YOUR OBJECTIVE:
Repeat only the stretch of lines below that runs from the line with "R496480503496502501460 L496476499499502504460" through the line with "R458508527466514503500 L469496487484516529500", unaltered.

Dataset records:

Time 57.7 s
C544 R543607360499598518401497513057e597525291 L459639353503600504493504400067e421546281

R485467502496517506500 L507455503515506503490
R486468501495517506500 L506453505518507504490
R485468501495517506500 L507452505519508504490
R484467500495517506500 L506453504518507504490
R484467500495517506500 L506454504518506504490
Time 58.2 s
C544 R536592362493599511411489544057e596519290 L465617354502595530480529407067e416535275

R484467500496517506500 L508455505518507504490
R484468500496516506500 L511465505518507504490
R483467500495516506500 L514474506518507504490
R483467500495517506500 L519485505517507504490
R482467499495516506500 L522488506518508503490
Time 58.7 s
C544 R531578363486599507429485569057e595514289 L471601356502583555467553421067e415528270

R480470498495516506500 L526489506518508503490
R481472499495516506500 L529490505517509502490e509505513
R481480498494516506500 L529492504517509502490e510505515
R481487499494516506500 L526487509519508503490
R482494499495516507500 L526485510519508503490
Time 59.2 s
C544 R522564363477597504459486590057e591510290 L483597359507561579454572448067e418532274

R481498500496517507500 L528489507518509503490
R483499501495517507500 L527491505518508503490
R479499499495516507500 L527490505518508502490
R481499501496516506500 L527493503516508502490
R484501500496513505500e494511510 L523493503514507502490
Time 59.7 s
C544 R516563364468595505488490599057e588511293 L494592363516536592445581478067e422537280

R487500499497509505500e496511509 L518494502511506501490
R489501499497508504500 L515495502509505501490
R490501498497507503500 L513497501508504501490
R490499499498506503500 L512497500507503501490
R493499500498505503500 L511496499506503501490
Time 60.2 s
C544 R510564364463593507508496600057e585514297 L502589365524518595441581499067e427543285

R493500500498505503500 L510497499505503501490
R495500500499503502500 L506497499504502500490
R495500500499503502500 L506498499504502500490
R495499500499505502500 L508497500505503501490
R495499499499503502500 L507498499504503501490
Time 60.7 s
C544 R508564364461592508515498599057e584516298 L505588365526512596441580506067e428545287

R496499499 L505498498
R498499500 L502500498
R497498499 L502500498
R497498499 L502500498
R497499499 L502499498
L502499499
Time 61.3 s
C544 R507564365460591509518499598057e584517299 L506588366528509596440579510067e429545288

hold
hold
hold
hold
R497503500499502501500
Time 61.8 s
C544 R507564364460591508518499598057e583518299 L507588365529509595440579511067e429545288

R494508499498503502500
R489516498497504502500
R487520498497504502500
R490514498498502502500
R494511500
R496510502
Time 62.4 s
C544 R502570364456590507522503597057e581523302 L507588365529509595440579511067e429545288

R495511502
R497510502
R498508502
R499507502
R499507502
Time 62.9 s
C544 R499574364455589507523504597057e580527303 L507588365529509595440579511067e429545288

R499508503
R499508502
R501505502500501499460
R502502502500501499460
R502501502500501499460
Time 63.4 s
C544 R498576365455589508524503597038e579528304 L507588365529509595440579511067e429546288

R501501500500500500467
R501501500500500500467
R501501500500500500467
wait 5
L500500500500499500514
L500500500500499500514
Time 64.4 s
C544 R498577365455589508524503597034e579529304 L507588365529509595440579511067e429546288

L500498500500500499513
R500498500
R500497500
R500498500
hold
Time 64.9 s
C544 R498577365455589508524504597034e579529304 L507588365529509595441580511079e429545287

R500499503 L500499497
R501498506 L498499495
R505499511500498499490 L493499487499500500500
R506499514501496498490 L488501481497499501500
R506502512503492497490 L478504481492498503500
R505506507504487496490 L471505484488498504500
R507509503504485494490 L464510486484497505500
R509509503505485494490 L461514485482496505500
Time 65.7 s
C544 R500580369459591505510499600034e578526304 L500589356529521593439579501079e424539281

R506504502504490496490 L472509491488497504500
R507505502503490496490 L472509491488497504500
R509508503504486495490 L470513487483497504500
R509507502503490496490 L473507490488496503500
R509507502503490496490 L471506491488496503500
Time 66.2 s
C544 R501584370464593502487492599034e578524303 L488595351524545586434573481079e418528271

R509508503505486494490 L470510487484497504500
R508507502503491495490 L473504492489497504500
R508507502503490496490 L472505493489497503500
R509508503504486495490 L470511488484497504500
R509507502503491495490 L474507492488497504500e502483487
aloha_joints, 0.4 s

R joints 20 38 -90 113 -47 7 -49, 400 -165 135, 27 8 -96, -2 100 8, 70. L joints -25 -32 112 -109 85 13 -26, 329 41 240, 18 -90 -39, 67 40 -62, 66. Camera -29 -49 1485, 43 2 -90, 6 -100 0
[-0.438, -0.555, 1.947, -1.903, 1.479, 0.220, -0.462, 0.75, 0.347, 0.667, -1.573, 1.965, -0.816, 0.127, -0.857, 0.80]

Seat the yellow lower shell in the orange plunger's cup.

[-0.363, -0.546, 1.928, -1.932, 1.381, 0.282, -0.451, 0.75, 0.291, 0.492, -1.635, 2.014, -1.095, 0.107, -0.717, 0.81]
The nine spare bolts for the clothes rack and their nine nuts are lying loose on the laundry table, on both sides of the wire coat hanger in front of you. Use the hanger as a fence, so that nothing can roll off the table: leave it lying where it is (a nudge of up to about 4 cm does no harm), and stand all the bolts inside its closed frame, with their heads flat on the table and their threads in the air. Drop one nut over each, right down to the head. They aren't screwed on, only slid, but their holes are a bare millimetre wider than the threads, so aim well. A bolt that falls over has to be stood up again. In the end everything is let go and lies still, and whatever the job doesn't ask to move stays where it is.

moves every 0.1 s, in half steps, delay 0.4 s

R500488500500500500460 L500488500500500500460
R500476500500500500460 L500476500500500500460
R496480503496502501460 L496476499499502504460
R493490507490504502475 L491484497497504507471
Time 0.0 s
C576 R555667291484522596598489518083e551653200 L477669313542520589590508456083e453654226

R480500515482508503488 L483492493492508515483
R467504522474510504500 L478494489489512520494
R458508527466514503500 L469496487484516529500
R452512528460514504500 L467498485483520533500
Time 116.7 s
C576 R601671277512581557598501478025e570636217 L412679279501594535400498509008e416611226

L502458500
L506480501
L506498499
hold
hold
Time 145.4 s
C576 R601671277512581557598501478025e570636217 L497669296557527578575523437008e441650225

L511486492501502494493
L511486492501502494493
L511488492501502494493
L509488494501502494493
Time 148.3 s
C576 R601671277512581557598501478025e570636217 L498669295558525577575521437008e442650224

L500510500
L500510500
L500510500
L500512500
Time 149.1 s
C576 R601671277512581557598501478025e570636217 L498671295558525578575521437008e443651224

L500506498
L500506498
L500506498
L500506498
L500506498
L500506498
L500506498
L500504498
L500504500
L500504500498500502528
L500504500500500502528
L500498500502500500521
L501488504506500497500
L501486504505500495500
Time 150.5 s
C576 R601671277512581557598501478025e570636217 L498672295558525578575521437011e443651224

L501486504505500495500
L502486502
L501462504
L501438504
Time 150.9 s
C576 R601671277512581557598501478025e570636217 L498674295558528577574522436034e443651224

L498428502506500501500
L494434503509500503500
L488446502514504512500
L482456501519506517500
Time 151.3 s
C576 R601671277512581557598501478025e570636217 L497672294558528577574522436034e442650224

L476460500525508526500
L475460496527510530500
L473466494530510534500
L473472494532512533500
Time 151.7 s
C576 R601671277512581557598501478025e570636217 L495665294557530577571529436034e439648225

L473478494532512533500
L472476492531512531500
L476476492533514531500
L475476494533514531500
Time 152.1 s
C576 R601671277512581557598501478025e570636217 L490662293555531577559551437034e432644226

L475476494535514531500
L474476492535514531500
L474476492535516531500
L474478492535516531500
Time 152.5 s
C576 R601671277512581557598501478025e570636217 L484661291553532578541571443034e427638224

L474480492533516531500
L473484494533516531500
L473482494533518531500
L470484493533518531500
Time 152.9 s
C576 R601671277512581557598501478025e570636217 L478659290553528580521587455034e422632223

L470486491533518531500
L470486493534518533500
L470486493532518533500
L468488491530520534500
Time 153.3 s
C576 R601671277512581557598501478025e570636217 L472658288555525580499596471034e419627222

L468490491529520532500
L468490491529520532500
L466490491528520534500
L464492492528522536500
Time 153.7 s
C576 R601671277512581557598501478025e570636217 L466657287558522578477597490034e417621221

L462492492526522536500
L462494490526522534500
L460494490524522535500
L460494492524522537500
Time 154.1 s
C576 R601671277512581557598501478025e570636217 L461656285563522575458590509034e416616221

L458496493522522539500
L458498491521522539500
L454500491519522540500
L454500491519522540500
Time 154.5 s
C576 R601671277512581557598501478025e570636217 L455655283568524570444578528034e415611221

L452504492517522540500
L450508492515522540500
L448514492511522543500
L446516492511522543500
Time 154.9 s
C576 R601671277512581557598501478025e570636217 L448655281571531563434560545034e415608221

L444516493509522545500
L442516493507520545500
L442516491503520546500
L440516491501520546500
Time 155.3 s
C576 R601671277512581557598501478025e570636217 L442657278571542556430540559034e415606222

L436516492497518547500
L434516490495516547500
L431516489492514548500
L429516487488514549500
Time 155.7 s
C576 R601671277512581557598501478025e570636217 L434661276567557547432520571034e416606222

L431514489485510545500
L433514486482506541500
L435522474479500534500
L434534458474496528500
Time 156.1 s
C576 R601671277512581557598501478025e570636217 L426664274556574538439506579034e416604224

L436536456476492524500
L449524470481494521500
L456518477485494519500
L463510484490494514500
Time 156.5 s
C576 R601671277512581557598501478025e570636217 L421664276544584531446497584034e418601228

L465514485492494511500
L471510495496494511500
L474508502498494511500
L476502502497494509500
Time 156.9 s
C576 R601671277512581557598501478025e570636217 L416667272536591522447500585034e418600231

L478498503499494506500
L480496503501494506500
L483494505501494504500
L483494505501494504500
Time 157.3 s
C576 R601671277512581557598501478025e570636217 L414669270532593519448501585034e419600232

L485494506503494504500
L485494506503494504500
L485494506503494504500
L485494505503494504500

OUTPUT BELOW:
R496480503496502501460 L496476499499502504460
R493490507490504502475 L491484497497504507471
Time 0.0 s
C576 R555667291484522596598489518083e551653200 L477669313542520589590508456083e453654226

R480500515482508503488 L483492493492508515483
R467504522474510504500 L478494489489512520494
R458508527466514503500 L469496487484516529500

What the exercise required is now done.